L4 Software Engineering Excellence
Well, well, well. You've reached the cyber equivalent of tech enlightenment. You don't just breathe security; you exhale zero-days. Your code is so secure, it makes Fort Knox look like a cardboard box. But don't get too comfortable on that pedestal – in this field, the moment you think you know it all is the moment before a new exploit humbles you. Stay hungry.
To achieve the pinnacle of "Software Engineering Excellence," one must demonstrate a holistic, proactive, and deeply integrated approach to security that permeates every aspect of the software development lifecycle, with a focus on continuous improvement and cutting-edge practices.
Prior Knowledge
At this level, engineers have mastered all aspects of secure software development, possessing deep knowledge of advanced security concepts, tools, and methodologies. They understand the intricate interplay between security, development, and operations, and are constantly pushing the boundaries of what's possible in secure software engineering.
Problem Statement
Even at the Software Engineering Excellence level, there are always challenges to overcome and improvements to be made. The main focus areas include:
- Shifting from discovery-based to outcome-based security reporting.
- Distributing security responsibilities across all team members.
- Seamlessly integrating threat modeling into the continuous design process.
- Automating advanced reachability analysis and risk assessment.
- Standardizing commit messages for automated security documentation.
- Implementing consistent policy-as-code for security assurance.
- Ensuring artifact integrity and transparency.
- Developing and maintaining custom, high-performance security analysis rules.
Solutions
To address these challenges and maintain the L4 Software Engineering Excellence level:
- Implement VEX (Vulnerability Exploitability eXchange) reporting, focusing on outcomes rather than discoveries.
- Foster a culture where all team members take ownership of security in their commits, treating security tooling as fundamental as unit tests.
- Integrate threat modeling seamlessly into the design process, with continuous updates as systems evolve.

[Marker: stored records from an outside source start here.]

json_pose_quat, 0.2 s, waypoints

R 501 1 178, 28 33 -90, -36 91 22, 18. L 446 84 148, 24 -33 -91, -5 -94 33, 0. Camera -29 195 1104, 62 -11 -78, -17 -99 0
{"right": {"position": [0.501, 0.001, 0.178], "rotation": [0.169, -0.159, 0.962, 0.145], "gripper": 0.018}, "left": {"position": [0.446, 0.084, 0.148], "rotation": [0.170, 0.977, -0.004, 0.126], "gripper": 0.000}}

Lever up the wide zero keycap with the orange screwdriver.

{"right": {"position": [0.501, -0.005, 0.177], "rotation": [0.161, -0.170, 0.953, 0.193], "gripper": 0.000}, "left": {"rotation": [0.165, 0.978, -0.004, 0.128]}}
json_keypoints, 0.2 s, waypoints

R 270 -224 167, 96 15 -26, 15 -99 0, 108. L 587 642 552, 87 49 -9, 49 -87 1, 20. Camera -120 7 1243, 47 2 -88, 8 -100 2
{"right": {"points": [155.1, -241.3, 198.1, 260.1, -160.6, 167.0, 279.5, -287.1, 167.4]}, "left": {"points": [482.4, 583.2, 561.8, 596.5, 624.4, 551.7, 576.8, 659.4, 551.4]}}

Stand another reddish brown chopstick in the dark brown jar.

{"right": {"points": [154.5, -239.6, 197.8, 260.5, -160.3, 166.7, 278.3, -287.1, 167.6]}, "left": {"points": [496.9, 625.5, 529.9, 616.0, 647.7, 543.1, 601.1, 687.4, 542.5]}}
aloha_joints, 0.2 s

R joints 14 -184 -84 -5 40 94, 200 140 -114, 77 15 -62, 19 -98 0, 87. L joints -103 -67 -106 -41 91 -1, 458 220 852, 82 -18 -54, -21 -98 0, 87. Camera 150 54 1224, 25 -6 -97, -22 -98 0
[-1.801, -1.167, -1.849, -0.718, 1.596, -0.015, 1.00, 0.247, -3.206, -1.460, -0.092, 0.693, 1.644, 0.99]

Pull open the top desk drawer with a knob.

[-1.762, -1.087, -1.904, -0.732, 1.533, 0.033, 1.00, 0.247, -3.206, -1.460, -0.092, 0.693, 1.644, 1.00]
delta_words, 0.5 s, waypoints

- Implement advanced automated reachability analysis tools, with a triage queue for manual review of non-assailable items.
- Enforce universal use of conventional commit messages, enabling automated VEX generation and clear security decision rationales.

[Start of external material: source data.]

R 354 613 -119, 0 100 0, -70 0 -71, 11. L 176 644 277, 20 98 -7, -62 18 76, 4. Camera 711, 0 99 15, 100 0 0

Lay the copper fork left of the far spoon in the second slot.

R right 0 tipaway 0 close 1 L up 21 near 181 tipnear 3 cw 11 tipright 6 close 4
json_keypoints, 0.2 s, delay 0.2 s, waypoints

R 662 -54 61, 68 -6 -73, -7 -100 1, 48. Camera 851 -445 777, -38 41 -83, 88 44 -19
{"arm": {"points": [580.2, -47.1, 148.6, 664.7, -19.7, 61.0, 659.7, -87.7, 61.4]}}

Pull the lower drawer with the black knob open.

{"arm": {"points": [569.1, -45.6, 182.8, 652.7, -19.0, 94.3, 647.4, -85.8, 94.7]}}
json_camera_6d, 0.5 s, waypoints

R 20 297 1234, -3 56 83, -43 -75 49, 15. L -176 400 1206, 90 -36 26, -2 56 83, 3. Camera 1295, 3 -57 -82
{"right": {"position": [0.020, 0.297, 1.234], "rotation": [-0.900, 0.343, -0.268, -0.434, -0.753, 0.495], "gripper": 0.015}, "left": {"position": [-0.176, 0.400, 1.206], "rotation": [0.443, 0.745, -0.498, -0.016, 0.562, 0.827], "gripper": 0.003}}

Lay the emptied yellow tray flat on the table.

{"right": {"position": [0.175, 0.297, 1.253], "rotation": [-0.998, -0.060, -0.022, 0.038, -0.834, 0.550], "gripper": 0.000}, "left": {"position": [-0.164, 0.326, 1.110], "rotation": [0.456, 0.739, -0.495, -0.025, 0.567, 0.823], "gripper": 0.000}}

- Implement policy-as-code (using OSCAL, Rego OPA) for consistent security assurance reporting on every deployment.
- Establish a robust artifact signing process with attestations and entries in at least two public transparency logs for external SBOM verification.
- Develop and maintain generated code analysis rules (using tools like Semgrep, CodeQL, Rego conftest) that run in pre-commit hooks, focusing on business rules and reducing false positives.

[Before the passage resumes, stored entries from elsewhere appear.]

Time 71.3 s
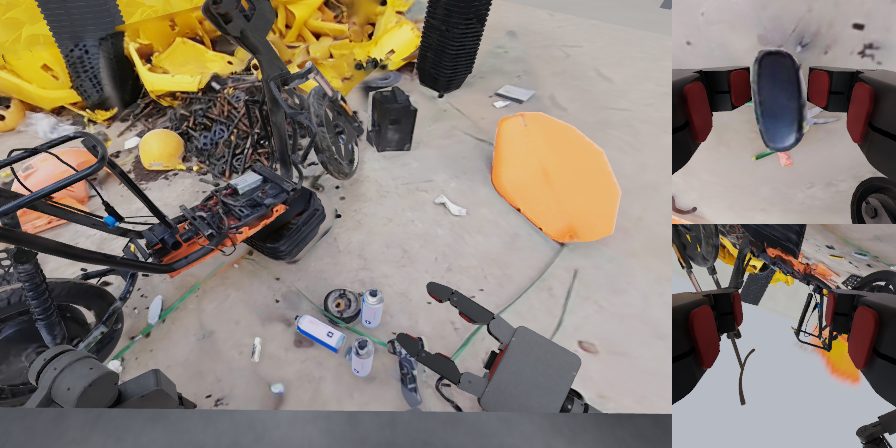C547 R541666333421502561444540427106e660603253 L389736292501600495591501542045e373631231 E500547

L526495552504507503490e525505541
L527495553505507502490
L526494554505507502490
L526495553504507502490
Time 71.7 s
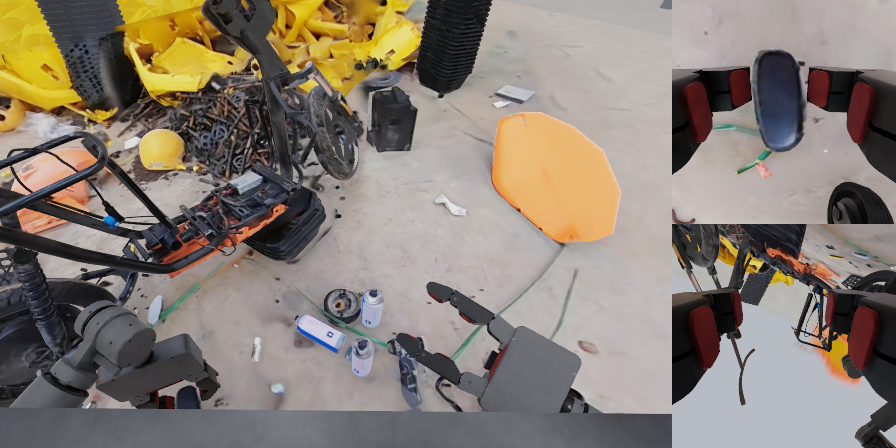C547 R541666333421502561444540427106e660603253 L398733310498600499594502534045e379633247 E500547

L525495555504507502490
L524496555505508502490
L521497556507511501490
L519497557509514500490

- Continuously educate team members on advanced security concepts, aiming for a deep understanding of frameworks like MITRE ATT&CK.
By implementing these solutions, an organization achieves and maintains Software Engineering Excellence. This level represents the cutting edge of quality Software Engineering and transparent Cybersecurity assurance, where security is not just integrated but is a fundamental, inseparable part of the software engineering process. The focus is on continuous improvement, pushing the boundaries of automated security, and striving for a level of maturity that outperforms vendor tools - a goal so lofty I playfully compare this goal to the heat death of the universe.
At this level, security is not just a practice but a mindset, deeply ingrained in every aspect of software development and operations. It's a state of constant evolution, always reaching for that next level of excellence in secure software engineering.